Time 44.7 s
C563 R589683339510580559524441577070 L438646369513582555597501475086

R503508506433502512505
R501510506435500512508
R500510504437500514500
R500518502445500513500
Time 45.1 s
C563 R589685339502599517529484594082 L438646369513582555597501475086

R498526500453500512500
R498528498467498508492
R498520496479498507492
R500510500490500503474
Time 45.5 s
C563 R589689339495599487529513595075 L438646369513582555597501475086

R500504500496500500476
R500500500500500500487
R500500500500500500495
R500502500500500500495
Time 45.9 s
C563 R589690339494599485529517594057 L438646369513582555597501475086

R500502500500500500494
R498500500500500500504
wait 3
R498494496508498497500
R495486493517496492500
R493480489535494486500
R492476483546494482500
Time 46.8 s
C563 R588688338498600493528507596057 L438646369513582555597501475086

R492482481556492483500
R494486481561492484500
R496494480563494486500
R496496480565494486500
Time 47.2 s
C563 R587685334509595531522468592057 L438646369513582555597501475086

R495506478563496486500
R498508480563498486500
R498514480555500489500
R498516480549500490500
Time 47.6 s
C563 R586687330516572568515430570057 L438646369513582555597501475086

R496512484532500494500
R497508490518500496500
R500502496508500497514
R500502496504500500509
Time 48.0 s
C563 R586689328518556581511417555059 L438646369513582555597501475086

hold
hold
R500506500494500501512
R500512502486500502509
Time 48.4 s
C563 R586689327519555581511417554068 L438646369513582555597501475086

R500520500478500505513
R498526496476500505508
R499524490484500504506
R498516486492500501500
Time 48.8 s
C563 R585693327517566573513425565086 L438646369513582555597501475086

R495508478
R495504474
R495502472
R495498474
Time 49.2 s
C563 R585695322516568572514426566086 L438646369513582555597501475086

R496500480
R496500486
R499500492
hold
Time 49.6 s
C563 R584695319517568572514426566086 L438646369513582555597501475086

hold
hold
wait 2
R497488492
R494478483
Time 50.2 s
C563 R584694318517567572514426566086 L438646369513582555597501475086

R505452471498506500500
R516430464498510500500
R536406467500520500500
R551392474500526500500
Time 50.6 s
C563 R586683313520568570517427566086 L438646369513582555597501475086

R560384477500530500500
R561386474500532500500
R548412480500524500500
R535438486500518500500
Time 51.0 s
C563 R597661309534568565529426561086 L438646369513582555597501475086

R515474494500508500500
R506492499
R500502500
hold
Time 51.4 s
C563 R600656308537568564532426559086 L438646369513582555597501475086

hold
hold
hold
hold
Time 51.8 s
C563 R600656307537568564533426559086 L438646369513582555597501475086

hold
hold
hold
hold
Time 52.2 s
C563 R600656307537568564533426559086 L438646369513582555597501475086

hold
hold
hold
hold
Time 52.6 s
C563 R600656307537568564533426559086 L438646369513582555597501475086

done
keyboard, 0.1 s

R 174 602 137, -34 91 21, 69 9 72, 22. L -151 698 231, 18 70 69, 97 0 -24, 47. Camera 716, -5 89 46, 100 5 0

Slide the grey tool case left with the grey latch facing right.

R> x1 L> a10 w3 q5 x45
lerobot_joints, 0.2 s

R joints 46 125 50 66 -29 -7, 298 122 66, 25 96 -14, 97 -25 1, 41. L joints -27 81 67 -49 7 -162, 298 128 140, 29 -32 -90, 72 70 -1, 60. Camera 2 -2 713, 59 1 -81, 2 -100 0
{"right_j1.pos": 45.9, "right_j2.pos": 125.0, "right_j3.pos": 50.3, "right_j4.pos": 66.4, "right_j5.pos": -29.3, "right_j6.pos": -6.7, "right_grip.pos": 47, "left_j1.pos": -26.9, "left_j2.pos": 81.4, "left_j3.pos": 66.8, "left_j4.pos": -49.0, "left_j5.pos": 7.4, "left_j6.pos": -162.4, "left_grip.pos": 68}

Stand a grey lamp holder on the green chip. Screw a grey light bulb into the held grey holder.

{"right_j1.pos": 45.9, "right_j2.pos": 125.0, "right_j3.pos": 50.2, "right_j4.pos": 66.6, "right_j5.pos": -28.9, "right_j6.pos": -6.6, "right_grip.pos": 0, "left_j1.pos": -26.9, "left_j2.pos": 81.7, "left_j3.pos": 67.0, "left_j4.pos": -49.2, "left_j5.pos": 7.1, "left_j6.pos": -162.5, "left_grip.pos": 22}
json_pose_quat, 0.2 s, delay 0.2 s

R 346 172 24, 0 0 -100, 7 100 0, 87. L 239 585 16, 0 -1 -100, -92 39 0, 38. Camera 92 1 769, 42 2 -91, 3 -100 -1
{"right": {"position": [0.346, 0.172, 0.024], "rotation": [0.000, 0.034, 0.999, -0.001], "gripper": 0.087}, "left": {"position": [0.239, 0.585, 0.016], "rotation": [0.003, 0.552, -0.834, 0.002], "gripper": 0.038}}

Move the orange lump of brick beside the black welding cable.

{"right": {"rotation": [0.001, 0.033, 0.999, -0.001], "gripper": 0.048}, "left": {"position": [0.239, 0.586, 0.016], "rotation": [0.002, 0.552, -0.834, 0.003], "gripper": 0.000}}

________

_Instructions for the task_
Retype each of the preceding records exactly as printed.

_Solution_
Time 44.7 s
C563 R589683339510580559524441577070 L438646369513582555597501475086

R503508506433502512505
R501510506435500512508
R500510504437500514500
R500518502445500513500
Time 45.1 s
C563 R589685339502599517529484594082 L438646369513582555597501475086

R498526500453500512500
R498528498467498508492
R498520496479498507492
R500510500490500503474
Time 45.5 s
C563 R589689339495599487529513595075 L438646369513582555597501475086

R500504500496500500476
R500500500500500500487
R500500500500500500495
R500502500500500500495
Time 45.9 s
C563 R589690339494599485529517594057 L438646369513582555597501475086

R500502500500500500494
R498500500500500500504
wait 3
R498494496508498497500
R495486493517496492500
R493480489535494486500
R492476483546494482500
Time 46.8 s
C563 R588688338498600493528507596057 L438646369513582555597501475086

R492482481556492483500
R494486481561492484500
R496494480563494486500
R496496480565494486500
Time 47.2 s
C563 R587685334509595531522468592057 L438646369513582555597501475086

R495506478563496486500
R498508480563498486500
R498514480555500489500
R498516480549500490500
Time 47.6 s
C563 R586687330516572568515430570057 L438646369513582555597501475086

R496512484532500494500
R497508490518500496500
R500502496508500497514
R500502496504500500509
Time 48.0 s
C563 R586689328518556581511417555059 L438646369513582555597501475086

hold
hold
R500506500494500501512
R500512502486500502509
Time 48.4 s
C563 R586689327519555581511417554068 L438646369513582555597501475086

R500520500478500505513
R498526496476500505508
R499524490484500504506
R498516486492500501500
Time 48.8 s
C563 R585693327517566573513425565086 L438646369513582555597501475086

R495508478
R495504474
R495502472
R495498474
Time 49.2 s
C563 R585695322516568572514426566086 L438646369513582555597501475086

R496500480
R496500486
R499500492
hold
Time 49.6 s
C563 R584695319517568572514426566086 L438646369513582555597501475086

hold
hold
wait 2
R497488492
R494478483
Time 50.2 s
C563 R584694318517567572514426566086 L438646369513582555597501475086

R505452471498506500500
R516430464498510500500
R536406467500520500500
R551392474500526500500
Time 50.6 s
C563 R586683313520568570517427566086 L438646369513582555597501475086

R560384477500530500500
R561386474500532500500
R548412480500524500500
R535438486500518500500
Time 51.0 s
C563 R597661309534568565529426561086 L438646369513582555597501475086

R515474494500508500500
R506492499
R500502500
hold
Time 51.4 s
C563 R600656308537568564532426559086 L438646369513582555597501475086

hold
hold
hold
hold
Time 51.8 s
C563 R600656307537568564533426559086 L438646369513582555597501475086

hold
hold
hold
hold
Time 52.2 s
C563 R600656307537568564533426559086 L438646369513582555597501475086

hold
hold
hold
hold
Time 52.6 s
C563 R600656307537568564533426559086 L438646369513582555597501475086

done
keyboard, 0.1 s

R 174 602 137, -34 91 21, 69 9 72, 22. L -151 698 231, 18 70 69, 97 0 -24, 47. Camera 716, -5 89 46, 100 5 0

Slide the grey tool case left with the grey latch facing right.

R> x1 L> a10 w3 q5 x45
lerobot_joints, 0.2 s

R joints 46 125 50 66 -29 -7, 298 122 66, 25 96 -14, 97 -25 1, 41. L joints -27 81 67 -49 7 -162, 298 128 140, 29 -32 -90, 72 70 -1, 60. Camera 2 -2 713, 59 1 -81, 2 -100 0
{"right_j1.pos": 45.9, "right_j2.pos": 125.0, "right_j3.pos": 50.3, "right_j4.pos": 66.4, "right_j5.pos": -29.3, "right_j6.pos": -6.7, "right_grip.pos": 47, "left_j1.pos": -26.9, "left_j2.pos": 81.4, "left_j3.pos": 66.8, "left_j4.pos": -49.0, "left_j5.pos": 7.4, "left_j6.pos": -162.4, "left_grip.pos": 68}

Stand a grey lamp holder on the green chip. Screw a grey light bulb into the held grey holder.

{"right_j1.pos": 45.9, "right_j2.pos": 125.0, "right_j3.pos": 50.2, "right_j4.pos": 66.6, "right_j5.pos": -28.9, "right_j6.pos": -6.6, "right_grip.pos": 0, "left_j1.pos": -26.9, "left_j2.pos": 81.7, "left_j3.pos": 67.0, "left_j4.pos": -49.2, "left_j5.pos": 7.1, "left_j6.pos": -162.5, "left_grip.pos": 22}
json_pose_quat, 0.2 s, delay 0.2 s

R 346 172 24, 0 0 -100, 7 100 0, 87. L 239 585 16, 0 -1 -100, -92 39 0, 38. Camera 92 1 769, 42 2 -91, 3 -100 -1
{"right": {"position": [0.346, 0.172, 0.024], "rotation": [0.000, 0.034, 0.999, -0.001], "gripper": 0.087}, "left": {"position": [0.239, 0.585, 0.016], "rotation": [0.003, 0.552, -0.834, 0.002], "gripper": 0.038}}

Move the orange lump of brick beside the black welding cable.

{"right": {"rotation": [0.001, 0.033, 0.999, -0.001], "gripper": 0.048}, "left": {"position": [0.239, 0.586, 0.016], "rotation": [0.002, 0.552, -0.834, 0.003], "gripper": 0.000}}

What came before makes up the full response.